It's not great. I prefer teaching adults to children, and I prefer teaching high level students to low. But, the kids are no longer the daunting pile of expecations that they were when I first got here. In fact, I think that some of them might even start to like me. Last week I got a hug from the little boy who at first wouldn't stop crying. It was cute. So, it's nice to see something that seems initially unmanageable and daunting sort of unravel itself and become routine.
It certainly is (as I said) simple once you get the hang of it, but the whole enterprise does require a fair amount of focus for me. I'm sometimes winded at the end of a kids class, and have to fight the urge to undo my tie. Sometimes, I have tell myself to be very, very patient in class, and to mentally check out for a moment or so. Sometimes I need an extra coffee before I start a class. But it's good, it's workable. I'll probably talk plenty more about kids here in the future.
Yay for phonics time.

Dec 9, 2006

In Which I Become Ridiculously Attired, But Am First Haunted by the Hungry Ghost of Perry Como

Yes, that's me in a Santa Costume. I've worn a lot of silly things in my life- a kilt, beret, a tuxedo, various capes and cloaks, an altar boy's alb, an executioner's hood, a nun's habit, pirate garb, a Boy Scout uniform, chainmail, a pith helmet, etc. But I thought that I had some sort of autobiographical immunity to ever dressing up as Santa. Hahaha! How wrong I was! Japan has seen to it that I must now "Santa Suit" to this list of Silly Things I've Worn. I was kind of hoping to give that one a pass. More on this later...

Anyway...
My parents have this horrible tape that they play every year. It's called Perry Como Sings Merry Christmas Music. This thing is awful. Pure waves of scholck and non-ironic kitsch radiate from the speakers when this thing plays. In my set of mental signifiers, the stress and travails of holiday travails are summed up nicely in the crooning cadences of Perry Como wandering through an insufferable rendition of The Twelve Days of Christmas.
Wait, what I am I saying? That's totally redunant. All renditions of The Twelve Days of Christmas are insufferable. That repetetive, banal ballad is possibly the worst song ever. Even worse than Abracadabra by the Steve Miller Band. And who really wants a bunch of lords-a-leaping anyway? And when are the twelve days of Chirstmas? Boo this song!
Anyway...
So, there's this Perry Como Chrstmas tape that I can't stand.
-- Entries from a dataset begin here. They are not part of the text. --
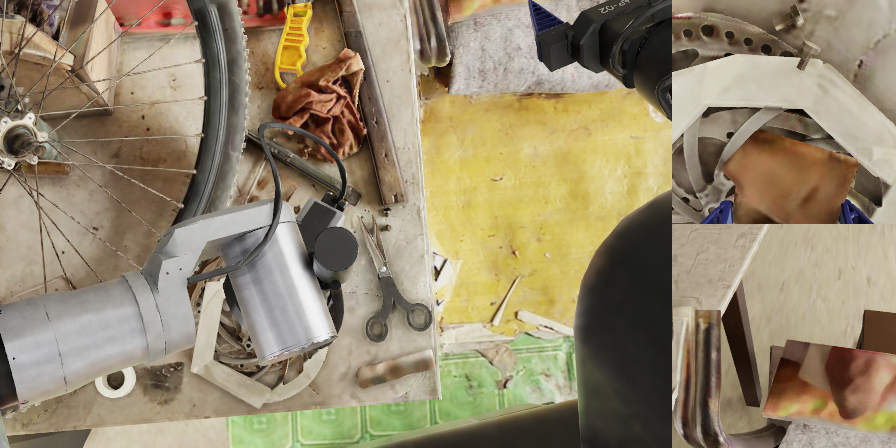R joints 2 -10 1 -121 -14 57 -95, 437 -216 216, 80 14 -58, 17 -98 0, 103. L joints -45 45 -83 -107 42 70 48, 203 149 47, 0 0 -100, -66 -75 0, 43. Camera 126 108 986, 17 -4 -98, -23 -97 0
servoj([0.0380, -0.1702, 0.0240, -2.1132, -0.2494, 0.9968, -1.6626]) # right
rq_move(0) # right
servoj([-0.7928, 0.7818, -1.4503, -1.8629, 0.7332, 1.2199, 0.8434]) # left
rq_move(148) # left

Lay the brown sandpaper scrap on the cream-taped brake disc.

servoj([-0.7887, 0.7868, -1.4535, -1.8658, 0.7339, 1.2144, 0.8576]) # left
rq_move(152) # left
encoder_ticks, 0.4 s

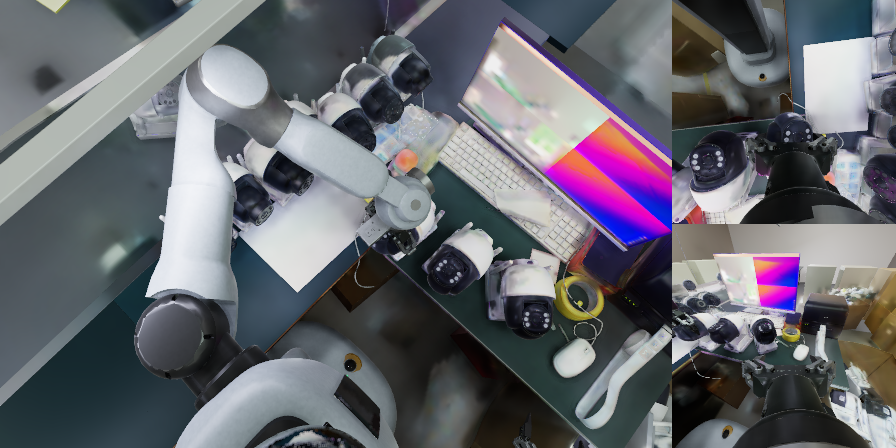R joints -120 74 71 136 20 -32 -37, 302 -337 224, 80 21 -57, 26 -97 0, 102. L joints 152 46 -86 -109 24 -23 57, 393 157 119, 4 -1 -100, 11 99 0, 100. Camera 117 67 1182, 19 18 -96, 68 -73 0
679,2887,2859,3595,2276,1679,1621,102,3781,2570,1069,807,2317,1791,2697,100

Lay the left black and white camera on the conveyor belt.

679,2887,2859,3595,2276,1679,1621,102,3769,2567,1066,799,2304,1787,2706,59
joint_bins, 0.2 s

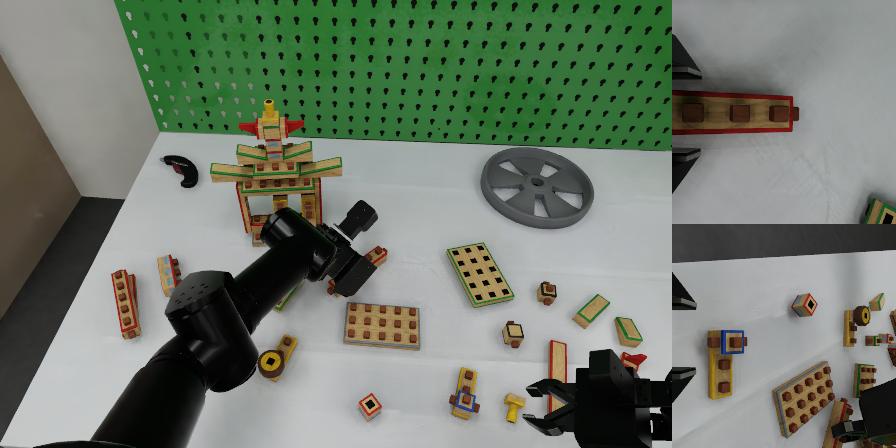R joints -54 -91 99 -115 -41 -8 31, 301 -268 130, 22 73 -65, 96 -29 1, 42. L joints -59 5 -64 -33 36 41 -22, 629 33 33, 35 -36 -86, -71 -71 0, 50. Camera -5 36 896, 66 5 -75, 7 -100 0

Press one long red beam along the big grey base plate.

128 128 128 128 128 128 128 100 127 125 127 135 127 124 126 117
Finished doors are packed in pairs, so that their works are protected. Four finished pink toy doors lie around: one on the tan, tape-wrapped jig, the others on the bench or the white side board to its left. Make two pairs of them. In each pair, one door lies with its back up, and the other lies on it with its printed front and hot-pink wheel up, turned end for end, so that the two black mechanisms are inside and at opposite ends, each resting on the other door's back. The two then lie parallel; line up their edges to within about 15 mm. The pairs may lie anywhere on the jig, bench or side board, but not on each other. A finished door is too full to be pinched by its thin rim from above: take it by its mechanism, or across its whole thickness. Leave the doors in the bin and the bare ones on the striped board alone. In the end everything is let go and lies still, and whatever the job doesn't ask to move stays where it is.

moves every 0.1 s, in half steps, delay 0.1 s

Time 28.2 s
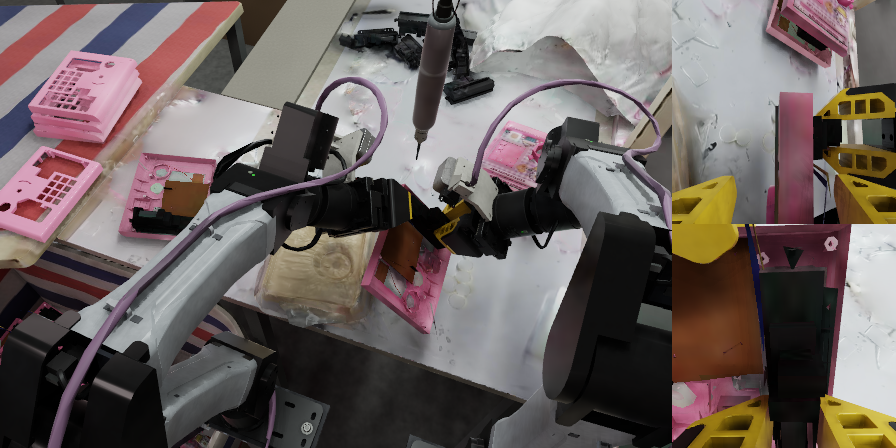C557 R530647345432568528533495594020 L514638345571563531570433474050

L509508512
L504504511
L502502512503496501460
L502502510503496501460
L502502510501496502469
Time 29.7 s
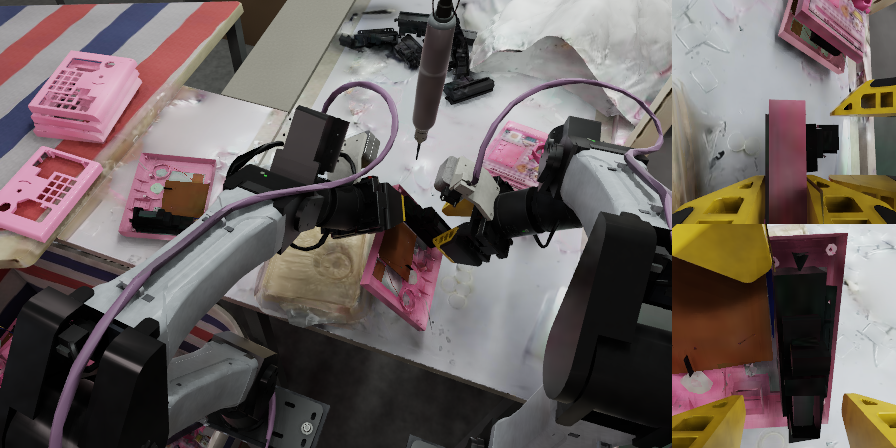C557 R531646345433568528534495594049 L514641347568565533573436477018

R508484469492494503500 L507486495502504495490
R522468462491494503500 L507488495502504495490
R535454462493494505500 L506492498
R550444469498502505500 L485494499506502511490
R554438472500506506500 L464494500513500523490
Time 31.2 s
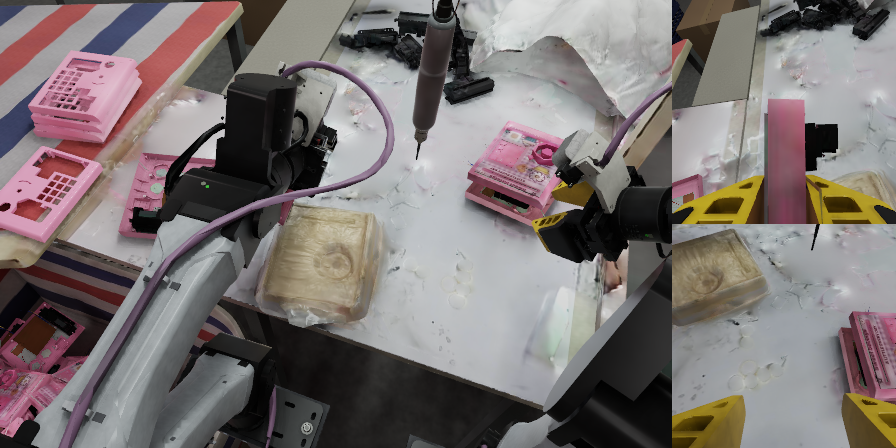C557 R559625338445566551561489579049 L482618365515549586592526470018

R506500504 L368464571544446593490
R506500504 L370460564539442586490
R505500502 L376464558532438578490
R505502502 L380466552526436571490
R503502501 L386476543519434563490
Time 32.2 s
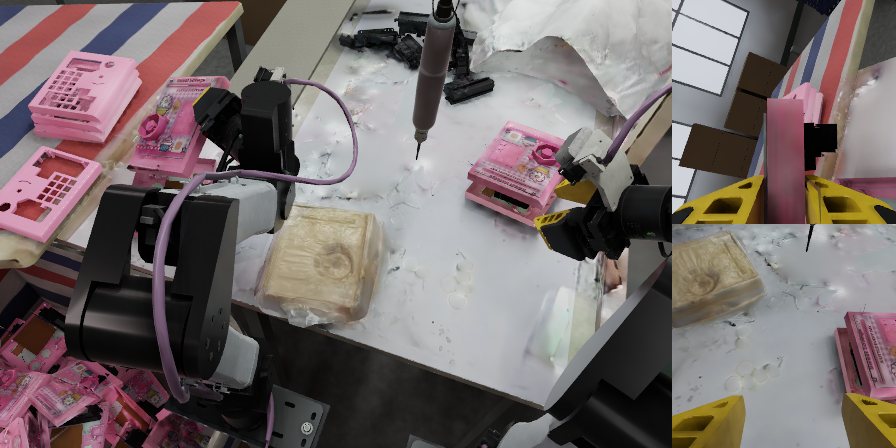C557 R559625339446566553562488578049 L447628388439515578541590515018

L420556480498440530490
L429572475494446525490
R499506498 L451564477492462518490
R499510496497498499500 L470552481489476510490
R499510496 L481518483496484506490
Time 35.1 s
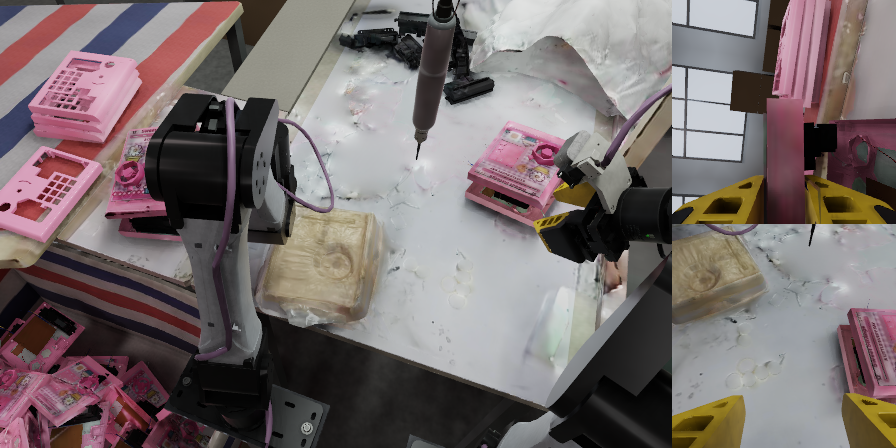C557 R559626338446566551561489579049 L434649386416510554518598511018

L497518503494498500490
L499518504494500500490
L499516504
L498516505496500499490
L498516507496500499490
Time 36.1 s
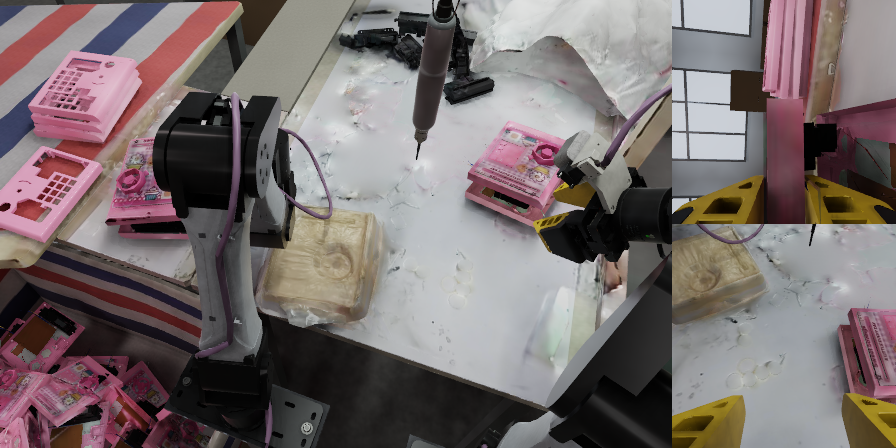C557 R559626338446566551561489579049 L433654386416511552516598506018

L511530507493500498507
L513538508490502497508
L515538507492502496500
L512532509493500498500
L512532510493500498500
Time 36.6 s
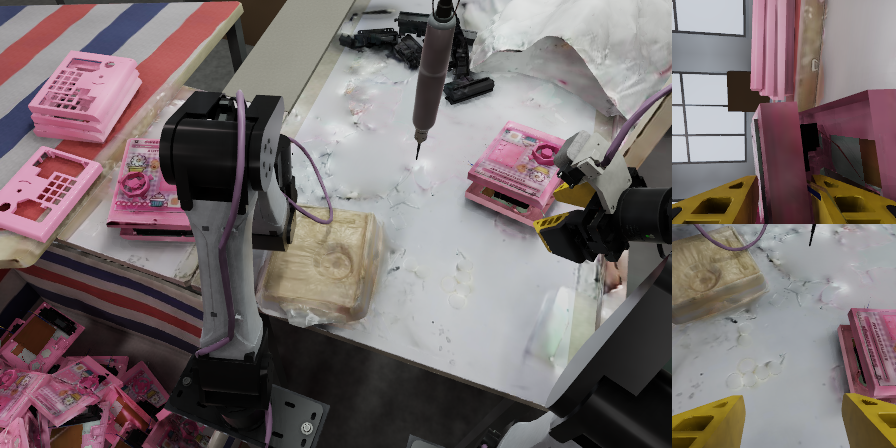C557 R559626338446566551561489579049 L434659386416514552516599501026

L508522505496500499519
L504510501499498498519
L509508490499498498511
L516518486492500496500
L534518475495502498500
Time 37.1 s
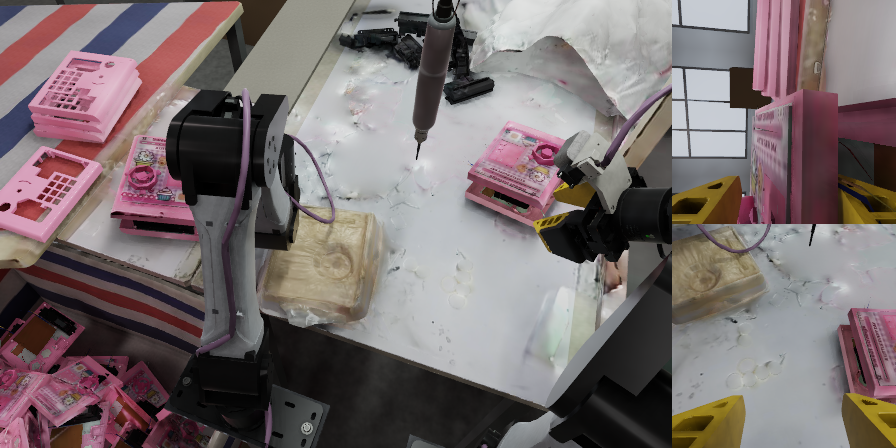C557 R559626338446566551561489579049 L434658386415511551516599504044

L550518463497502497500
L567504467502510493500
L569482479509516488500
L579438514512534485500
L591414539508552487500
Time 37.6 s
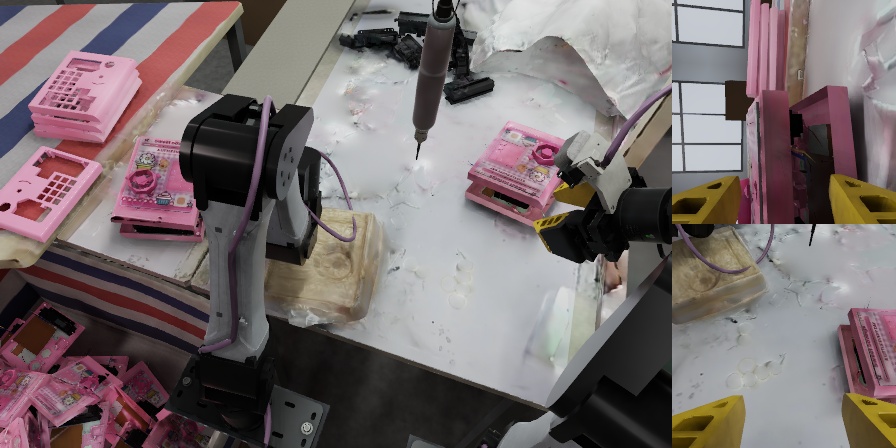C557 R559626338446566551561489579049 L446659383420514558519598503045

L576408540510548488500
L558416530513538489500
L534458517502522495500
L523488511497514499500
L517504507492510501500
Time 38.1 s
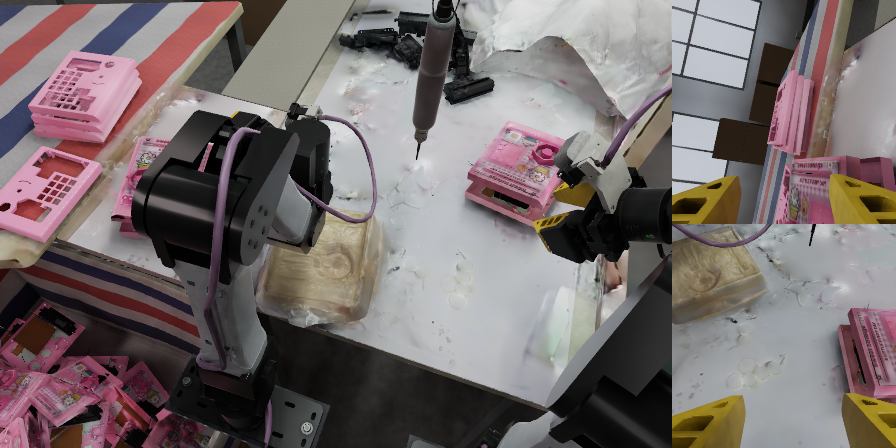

I thought that being in Japan would be a good opportunity to miss out on all the things that I don't like about Japan- the family stress, the horrible songs, the consumerism, etc. I was somewhat wrong about a few of these things.
You see, they have Christmas over here in Japan. Granted, it's different than in the States, but it's still very much here. The stores and malls are decked out with red and green, there are lights everywhere, and when you walk through any public space, you can hear hideous, hideous Christmas music.
Like Perry Como.
I was in Okayama station, and suddenly noticed the music on the PA system. It was familiar- very familar. It was something that I'd heard before, something familar in a strange way. It was, of course, Perry Como singing his hideous and saccharine version of The Twelve Days of Christmas.
Even with a Political Science degree, I hated American cultural hegemony more then than ever at this moment. No amount of intellectualizing can match the visceral disgust of audiophonic repulsiveness making its way across the vast Pacific. (Of course, I basically owe my job to American cultural hegemony, but that's another rant.)
Why couldn't it have been Tony Bennet or Frank Sinatra or Dean Martin or somthing? Those guys were cool. They were suave, well dressed, charismatic, and smooth and stuff. If Tony or Frank or Dino belted out some kitschy Christmas music, even they could probably make it sound nifty and sexy. But no. It was Perry Como, their insufferable imitator.
I cringed as I made my way to Kurashiki.

Meanwhile...
Every year my school has a Christmas party. And, every year, some poor sap has to dress up as Santa. The students and teachers all bring a small gift (nothing more than 500 yen) and everyone puts it in a bad, and Santa (this year, me) randomly gives everyone a present.
I basically got stuck with the Santa job because I'm new and everyone else said "not it" before I could. One of my managers approached me earlier this week and told me that I would have to be Santa, and that I had be be "genki" about it. "Genki" in Japanese literally means "healthy," but it's also used to mean happy, enthusiastic, and nifty and such.
Mr. Ecaudor obligingly dressed up in a reindeer hat to help me hand out the presents, and I must say that I do belt out a damn genki "ho ho ho!"
It was fun. Lots of fun, actually. Us teachers and a bunch of the students went to karaoke afterwards, for lots of Christmas karaoke action. British Girl and I sang a duet of Fairytale of New York by the Pogues, which is basically the best Christmas song ever, but the humor, irony and slight mournfulness of the song was lost on our Japanese audience.
However, a good time was had by all, and I returned home feeling downright festive. I'm missing Christmas this year- no friends, no family- but at least I got trussed up in fake beard and silly hat for the first time.
Ho ho ho.

Dec 8, 2006

Is this post emo? God, I hope it isn't emo. It might be. Oh well.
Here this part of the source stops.